Thursday, December 30, 2010

A Shameful Anniversary

December 29, 2010 marks the 120th anniversary of the Wounded Knee Massacre, in which the U.S. 7th Cavalry killed almost three hundred members (mostly women, children, and elderly men) of the Lakota Sioux nation- "a thing to melt the heart of a man, if it was of stone, to see those little children, with their bodies shot to pieces, thrown naked into the pit.". The Wounded Knee massacre followed decades of broken treaties, and the near extirpation of the bison on which the plains people largely subsisted. Of course, by the time of westward expansion onto the plains, the slaughter and forced relocation of the autochthonous peoples of the Americas had been well underway for centuries.

Dee Brown's Bury My Heart at Wounded Knee is probably the best introduction to the horrific treatment received by the indigenous people of the Americas. It is a read that haunts the reader long after the book is put down.

Of course, the latest ill-timed right wing screamfest results from President Obama expressing his support for the United Nations Declaration on the Rights of Indigenous People. After centuries of wanton slaughter, broken treaties, and heinous mistreatment, many Native Americans are mired in poverty- making light of their plight in an effort to count coup on a political opponent is simply despicable.

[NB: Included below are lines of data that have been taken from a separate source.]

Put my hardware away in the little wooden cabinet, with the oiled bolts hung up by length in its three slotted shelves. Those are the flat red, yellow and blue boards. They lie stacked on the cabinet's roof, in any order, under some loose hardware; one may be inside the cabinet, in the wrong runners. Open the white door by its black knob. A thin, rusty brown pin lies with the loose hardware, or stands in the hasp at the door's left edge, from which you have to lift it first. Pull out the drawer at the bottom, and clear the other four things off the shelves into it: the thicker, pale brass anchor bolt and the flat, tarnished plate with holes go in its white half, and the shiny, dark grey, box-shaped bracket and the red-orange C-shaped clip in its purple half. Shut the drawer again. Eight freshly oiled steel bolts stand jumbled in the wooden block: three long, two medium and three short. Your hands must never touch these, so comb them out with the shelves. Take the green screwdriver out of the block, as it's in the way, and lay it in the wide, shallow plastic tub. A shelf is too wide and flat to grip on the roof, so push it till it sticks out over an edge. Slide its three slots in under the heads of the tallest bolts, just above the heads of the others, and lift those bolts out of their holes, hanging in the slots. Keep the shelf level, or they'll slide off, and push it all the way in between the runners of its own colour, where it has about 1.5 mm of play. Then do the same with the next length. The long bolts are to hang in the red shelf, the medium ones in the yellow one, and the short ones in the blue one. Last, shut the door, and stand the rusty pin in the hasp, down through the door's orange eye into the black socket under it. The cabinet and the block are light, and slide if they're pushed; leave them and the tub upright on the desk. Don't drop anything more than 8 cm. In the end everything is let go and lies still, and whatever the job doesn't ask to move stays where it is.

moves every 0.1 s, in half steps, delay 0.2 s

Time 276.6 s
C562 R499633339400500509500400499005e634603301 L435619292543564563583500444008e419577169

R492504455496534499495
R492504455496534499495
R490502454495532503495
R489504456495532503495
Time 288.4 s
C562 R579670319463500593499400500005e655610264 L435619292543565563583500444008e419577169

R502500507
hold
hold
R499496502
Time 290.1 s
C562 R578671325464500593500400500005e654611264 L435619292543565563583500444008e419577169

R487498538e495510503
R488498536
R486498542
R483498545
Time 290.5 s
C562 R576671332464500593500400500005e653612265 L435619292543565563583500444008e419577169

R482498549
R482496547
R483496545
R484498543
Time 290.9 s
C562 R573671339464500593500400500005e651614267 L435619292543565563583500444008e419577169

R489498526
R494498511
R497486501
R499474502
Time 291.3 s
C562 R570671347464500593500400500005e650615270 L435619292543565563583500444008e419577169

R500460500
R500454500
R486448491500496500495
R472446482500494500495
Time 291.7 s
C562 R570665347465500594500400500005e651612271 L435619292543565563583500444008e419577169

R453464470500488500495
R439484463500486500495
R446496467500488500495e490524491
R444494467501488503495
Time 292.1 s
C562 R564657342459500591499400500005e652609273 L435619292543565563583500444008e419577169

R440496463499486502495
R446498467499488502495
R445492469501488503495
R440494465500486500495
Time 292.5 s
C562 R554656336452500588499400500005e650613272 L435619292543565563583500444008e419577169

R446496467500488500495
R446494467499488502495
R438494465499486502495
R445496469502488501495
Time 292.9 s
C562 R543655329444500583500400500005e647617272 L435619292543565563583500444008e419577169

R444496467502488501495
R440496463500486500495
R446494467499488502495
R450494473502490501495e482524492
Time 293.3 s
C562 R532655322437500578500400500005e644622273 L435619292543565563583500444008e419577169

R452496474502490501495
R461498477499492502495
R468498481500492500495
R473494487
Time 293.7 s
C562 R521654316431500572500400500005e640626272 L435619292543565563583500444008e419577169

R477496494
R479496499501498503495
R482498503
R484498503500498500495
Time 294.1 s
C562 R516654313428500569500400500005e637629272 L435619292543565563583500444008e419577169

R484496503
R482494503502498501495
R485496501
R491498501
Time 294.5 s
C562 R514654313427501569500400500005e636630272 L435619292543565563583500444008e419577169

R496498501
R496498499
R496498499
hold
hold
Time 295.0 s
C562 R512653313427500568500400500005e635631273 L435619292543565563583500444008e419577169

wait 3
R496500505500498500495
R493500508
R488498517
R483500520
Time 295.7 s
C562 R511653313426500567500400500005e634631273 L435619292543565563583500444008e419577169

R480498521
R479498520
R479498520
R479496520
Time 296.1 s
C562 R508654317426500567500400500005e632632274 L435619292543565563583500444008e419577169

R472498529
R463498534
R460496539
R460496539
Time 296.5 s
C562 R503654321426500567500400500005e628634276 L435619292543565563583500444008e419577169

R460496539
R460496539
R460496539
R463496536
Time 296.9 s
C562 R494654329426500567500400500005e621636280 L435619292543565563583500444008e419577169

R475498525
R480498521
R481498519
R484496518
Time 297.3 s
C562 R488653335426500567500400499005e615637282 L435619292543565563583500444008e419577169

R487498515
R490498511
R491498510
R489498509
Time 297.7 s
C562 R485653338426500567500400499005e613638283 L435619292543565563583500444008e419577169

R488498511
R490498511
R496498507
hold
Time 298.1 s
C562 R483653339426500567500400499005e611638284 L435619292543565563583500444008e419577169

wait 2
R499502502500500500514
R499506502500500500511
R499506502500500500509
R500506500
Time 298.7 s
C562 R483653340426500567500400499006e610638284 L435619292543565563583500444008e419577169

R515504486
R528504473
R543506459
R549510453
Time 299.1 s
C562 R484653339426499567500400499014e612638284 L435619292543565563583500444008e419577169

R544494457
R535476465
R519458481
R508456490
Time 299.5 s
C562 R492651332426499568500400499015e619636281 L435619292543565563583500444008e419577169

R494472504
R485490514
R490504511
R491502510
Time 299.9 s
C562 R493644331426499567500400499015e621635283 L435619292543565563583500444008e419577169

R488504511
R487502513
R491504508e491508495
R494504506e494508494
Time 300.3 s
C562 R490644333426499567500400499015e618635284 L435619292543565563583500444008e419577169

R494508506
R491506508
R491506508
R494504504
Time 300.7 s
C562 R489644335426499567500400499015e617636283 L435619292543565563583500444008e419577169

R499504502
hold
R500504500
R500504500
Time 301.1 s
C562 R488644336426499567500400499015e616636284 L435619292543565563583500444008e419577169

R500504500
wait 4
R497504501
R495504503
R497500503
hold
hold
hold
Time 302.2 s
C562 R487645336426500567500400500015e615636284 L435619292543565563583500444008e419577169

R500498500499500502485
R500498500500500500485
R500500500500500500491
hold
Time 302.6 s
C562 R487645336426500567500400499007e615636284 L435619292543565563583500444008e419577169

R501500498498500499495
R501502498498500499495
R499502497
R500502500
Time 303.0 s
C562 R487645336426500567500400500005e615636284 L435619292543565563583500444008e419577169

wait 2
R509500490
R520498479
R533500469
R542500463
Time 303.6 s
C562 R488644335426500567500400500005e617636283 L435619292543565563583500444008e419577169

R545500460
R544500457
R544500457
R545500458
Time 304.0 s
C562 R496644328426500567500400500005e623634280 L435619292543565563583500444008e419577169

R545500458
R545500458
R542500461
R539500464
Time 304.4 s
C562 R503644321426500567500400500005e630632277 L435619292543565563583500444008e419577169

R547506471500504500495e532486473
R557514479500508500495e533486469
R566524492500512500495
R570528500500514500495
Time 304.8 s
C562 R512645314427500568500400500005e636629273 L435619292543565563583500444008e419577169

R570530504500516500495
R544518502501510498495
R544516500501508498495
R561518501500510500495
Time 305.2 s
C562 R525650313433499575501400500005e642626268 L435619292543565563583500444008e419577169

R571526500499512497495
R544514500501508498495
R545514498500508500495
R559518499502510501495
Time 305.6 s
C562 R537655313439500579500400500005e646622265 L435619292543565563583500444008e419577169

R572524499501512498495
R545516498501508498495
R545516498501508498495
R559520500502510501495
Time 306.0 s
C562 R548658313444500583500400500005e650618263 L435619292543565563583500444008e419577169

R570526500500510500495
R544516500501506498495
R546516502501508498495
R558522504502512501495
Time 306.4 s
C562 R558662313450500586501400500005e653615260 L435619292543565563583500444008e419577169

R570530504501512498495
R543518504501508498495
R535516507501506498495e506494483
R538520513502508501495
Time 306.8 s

Thom Hartmann devoted a goodly chunk of time to the Wounded Knee massacre on his 12/29 show, so a nod of the naked noggin is due to him.

5 comments:

Big Bad Bald Bastard said...

If you are a Wizard of Oz fan, you may not want to look up "L. Frank Baum" & "Wounded Knee". Gadzooks, I hope it was some really, really bitter Juvanalian satire, in the vein of A Modest Proposal. I always knew Rand was a shitbag, but Baum? That's a blow.

Big Bad Bald Bastard said...

Uh, Juvenalian... it's 5:19 and I am likely to be eaten by a grue.

Willy said...

Another good read is "The Last Days of the Sioux Nation" by Robert Utley.

The whole thing is online in Google Books.

zombie rotten mcdonald said...

Even more at the link, if you can take it.

Nope. I nearly puked a lung with that one paragraph. It's like Vox Day.

zencomix said...

Corndogs and Englishmen is a photo essay I did about Wounded Knee.